If the claims is that AIs can help us write functions here and there, I think that is probably true but also with limits. As a product grows, many functions do not exist in isolation. The Terrateam product that I’ve helped build over the last few years has every few functions we need implemented that are narrow in scope. They need to work within the existing feature set. As a comparison, think if how hard it is to onboard a new engineer to an existing product. What is onboarding? It’s putting as much context as possible into that engineers brain to such that they can make informed decisions. The older and larger the product, the more context there is. As things scale, it’s even worse because you have to maintain context for the production system which often is different in meaningful ways than the test environment.

LLMs Are Good At…

What I use LLMs for is as a search engine replacement. I think that, in part, is because Google has really been dropping the ball on search quality. They fell victim to the folly they identified when your incentives for search don’t align with your incentives for making money. I also sometimes do want the LLM to synthesize a little summary of whatever I’m search for. It’s helpful for me to quickly check if my mental model matches what it is saying. The LLM is my first step, and if I’m lucky it gives me links that I can use to verify what it is telling me.

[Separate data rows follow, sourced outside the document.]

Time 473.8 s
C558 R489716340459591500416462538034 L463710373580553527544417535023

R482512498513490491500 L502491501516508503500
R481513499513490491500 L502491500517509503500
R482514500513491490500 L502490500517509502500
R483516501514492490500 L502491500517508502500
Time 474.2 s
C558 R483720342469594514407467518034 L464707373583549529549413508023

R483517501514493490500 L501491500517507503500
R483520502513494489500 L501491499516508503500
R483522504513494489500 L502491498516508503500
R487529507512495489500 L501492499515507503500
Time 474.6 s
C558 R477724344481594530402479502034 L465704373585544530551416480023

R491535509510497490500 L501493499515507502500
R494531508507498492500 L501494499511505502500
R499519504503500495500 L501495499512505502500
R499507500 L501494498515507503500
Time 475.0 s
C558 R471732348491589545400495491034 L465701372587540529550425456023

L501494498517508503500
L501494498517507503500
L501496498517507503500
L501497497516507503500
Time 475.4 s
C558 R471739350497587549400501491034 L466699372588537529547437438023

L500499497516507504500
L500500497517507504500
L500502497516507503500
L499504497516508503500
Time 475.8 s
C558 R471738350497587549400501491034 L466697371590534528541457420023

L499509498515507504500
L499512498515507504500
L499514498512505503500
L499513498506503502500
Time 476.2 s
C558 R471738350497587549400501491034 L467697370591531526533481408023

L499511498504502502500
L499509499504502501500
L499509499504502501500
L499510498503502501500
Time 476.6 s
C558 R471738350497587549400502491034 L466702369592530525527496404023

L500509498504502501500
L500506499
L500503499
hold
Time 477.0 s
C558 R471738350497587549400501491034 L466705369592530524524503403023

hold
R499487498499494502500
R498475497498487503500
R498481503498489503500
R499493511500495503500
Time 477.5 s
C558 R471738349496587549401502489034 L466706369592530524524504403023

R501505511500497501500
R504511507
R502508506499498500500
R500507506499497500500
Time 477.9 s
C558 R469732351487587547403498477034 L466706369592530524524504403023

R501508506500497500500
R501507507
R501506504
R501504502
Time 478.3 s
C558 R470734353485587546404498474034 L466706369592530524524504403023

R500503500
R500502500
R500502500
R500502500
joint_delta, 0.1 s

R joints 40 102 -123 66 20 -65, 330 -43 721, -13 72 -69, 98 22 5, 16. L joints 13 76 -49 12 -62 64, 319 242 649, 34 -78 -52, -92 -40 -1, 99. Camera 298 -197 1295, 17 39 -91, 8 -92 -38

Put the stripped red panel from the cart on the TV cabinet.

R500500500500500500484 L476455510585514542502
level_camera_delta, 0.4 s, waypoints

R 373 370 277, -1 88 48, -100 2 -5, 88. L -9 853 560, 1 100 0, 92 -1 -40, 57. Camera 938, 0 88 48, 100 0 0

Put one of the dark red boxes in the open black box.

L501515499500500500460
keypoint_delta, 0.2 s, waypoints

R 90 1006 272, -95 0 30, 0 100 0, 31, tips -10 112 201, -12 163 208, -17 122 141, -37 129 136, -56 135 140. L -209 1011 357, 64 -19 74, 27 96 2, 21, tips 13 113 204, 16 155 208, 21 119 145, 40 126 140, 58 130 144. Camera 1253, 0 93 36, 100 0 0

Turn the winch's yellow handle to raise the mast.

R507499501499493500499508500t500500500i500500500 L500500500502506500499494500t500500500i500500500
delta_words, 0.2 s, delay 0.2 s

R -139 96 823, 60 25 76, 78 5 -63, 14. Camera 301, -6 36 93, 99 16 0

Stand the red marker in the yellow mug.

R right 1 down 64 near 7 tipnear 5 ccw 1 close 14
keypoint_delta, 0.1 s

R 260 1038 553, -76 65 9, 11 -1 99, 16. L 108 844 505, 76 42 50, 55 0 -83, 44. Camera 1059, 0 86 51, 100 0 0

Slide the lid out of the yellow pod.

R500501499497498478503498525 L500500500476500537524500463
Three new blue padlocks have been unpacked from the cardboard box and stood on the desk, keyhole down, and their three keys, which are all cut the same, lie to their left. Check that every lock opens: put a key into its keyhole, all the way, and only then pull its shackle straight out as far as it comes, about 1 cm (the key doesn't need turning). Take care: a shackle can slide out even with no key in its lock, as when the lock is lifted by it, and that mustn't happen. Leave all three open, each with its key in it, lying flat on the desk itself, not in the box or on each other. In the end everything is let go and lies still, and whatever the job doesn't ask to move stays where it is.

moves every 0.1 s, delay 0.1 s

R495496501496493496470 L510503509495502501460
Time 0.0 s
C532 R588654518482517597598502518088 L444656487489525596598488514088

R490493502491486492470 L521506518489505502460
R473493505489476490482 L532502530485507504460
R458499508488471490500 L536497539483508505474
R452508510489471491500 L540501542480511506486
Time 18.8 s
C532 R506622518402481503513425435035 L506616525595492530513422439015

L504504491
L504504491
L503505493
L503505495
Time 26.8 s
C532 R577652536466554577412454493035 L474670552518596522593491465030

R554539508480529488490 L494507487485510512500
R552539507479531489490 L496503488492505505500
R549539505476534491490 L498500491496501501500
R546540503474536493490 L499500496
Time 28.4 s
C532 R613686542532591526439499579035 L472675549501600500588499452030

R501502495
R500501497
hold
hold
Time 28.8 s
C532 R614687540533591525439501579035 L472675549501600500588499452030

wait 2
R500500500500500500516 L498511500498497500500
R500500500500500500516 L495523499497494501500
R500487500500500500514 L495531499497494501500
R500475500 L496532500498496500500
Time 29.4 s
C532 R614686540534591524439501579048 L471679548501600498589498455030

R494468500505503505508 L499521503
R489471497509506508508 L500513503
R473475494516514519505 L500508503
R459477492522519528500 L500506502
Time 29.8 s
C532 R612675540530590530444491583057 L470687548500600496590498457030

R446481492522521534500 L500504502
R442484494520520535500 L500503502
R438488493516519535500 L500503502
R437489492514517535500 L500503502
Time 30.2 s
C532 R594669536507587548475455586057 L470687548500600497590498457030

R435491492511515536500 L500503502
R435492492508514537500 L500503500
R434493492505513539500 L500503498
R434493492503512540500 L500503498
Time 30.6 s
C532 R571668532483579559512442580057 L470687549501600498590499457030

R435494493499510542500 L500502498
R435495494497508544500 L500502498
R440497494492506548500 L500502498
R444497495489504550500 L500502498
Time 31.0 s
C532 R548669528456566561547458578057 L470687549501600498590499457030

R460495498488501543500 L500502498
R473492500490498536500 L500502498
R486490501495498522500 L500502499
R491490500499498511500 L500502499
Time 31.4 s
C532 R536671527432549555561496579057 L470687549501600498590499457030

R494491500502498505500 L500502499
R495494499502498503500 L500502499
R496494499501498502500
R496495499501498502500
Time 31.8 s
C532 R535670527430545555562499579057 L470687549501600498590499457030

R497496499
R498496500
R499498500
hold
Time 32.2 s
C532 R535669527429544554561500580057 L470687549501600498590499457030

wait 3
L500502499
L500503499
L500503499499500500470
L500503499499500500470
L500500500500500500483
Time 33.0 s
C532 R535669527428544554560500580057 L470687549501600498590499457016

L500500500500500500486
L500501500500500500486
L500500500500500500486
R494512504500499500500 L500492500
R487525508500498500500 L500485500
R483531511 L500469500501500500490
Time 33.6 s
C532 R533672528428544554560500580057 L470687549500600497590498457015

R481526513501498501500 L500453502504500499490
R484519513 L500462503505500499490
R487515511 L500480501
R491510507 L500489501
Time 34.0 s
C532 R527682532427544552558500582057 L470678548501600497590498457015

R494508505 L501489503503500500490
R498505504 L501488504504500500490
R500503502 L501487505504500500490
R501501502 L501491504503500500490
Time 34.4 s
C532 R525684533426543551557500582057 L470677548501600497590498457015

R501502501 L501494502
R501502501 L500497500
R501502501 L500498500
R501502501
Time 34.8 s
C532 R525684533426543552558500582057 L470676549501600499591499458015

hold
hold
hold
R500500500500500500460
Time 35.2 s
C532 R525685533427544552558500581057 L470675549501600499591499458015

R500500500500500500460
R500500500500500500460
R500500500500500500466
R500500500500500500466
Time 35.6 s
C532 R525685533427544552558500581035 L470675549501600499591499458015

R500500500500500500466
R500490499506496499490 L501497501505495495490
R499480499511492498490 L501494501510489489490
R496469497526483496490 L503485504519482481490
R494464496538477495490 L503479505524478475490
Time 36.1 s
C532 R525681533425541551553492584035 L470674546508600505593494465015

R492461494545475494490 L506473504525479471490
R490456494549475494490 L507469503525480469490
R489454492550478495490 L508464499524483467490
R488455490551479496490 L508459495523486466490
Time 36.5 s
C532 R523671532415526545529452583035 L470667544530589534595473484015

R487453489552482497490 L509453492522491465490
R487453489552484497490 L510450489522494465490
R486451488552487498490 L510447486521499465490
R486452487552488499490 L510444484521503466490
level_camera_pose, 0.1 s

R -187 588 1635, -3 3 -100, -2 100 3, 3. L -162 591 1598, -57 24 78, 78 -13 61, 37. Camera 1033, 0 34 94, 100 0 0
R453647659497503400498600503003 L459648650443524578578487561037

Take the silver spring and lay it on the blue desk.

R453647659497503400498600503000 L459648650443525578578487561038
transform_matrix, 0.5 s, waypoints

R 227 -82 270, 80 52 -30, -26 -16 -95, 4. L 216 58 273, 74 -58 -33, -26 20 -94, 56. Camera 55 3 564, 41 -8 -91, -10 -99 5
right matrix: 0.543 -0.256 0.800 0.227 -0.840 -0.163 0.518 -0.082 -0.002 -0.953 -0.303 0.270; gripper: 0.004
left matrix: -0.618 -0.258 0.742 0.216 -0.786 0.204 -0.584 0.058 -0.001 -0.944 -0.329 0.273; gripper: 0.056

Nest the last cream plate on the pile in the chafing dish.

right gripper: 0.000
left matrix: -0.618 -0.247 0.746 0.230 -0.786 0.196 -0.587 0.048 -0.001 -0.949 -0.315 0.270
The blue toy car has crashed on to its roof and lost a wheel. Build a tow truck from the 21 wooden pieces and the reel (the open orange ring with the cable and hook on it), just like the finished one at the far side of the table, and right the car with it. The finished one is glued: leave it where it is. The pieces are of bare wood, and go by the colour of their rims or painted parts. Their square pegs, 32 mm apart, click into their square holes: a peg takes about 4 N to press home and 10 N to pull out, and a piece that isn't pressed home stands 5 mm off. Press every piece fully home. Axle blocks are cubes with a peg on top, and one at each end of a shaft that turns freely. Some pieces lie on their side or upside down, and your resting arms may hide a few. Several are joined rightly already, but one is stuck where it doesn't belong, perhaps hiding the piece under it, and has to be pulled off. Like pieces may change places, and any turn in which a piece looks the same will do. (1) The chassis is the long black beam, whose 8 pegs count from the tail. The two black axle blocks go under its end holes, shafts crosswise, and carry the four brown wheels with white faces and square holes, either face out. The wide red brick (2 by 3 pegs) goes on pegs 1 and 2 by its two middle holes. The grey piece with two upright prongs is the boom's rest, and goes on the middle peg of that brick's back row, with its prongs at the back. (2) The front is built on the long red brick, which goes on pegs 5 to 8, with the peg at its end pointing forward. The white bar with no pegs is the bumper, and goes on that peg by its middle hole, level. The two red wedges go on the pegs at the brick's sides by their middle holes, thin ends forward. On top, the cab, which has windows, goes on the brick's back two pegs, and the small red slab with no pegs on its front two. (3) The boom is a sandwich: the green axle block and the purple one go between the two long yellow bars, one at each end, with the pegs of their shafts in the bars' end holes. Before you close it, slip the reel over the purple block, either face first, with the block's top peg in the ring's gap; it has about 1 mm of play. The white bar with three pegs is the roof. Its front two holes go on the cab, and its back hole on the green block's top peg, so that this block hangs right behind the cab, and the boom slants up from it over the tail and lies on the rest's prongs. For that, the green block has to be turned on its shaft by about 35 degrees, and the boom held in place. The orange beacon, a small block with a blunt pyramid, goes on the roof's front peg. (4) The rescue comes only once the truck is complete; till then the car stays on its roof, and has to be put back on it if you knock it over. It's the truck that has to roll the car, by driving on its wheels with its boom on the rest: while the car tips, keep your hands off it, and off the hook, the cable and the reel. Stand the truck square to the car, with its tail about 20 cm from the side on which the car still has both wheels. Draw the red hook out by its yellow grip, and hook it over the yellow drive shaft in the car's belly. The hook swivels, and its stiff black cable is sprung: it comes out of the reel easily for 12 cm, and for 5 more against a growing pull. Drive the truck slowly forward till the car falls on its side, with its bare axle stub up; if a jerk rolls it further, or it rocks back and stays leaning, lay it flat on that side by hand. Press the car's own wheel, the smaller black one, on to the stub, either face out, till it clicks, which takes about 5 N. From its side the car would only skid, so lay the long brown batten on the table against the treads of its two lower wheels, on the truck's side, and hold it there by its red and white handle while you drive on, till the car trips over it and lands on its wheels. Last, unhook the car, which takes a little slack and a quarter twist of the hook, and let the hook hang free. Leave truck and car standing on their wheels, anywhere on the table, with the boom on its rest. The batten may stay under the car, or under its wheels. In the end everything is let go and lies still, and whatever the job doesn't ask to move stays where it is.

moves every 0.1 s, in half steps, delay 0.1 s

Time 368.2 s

The other place I’ve found success with LLMs is helping me transform well-understood ideas into something consumable in a different context. Most recently, I was looking at adjusting my diet. I did several iterations with ChatGPT, giving it different constraints I wanted on the meal plans. It worked well for that. I wasn’t happy with the final suggestions it gave me, and some of the math around calories didn’t make sense, but it gave me enough information I needed in order to be creative on my own.

I have friends that use LLMs for study guides as well. Not teaching them the information, but using the LLM to build a study program for them to learn the information on their own in a way that is consumable for them.

What these examples have in common is that they are not about getting the LLM to be creating but to use its enormous database of information and filter it in different ways.

LLMs do some really cool things. Things that, pre-LLM, you’d think was a long ways off. They do represent an interesting step in software. But they fundamentally lack the ability to reason. They fundamentally lack the ability to create new insights. I believe that the novelty of LLMs will begin to wear off as we get accustomed to them. Being on the 15th iteration of a prompt and getting even worse nonsense out of it will seem less of a funny meme and more of a painful reality. I think that LLMs will find their place but it’s not going to be with the VCs want us to think. CEOs that went hard on AI in place of humans will be in for a painful wake up call as their software is full of security holes and is difficult to maintain. And don’t forget all of the information we are willingly give to the LLMs because we think it’ll give us better answers and what they might do with it.

Be skeptical of the hype. Be skeptical of the marketing machine. Use the tools in ways that align with your values.